I am trying to calculate the difference between multiple dates in a data frame. I provided sample data below.
I know I can find the difference between dates using difftime(Date2, Date1, unit = "days")
. Also, I tried the following code and it works, too.

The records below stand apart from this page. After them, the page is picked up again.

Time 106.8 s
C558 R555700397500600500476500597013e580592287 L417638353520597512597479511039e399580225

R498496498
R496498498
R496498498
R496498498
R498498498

I just want to do it in a tidier way in the data frame.
library(glue)
library(tidyverse)
col_of_interest <- c("InstantDate")
col_orders <- paste0(col_of_interest, "_", rep(c(1:11), each = 1))
data_date <- data %>%
select(any_of(col_orders))
datadiff <- data_date[2:11] - data_date[1:10]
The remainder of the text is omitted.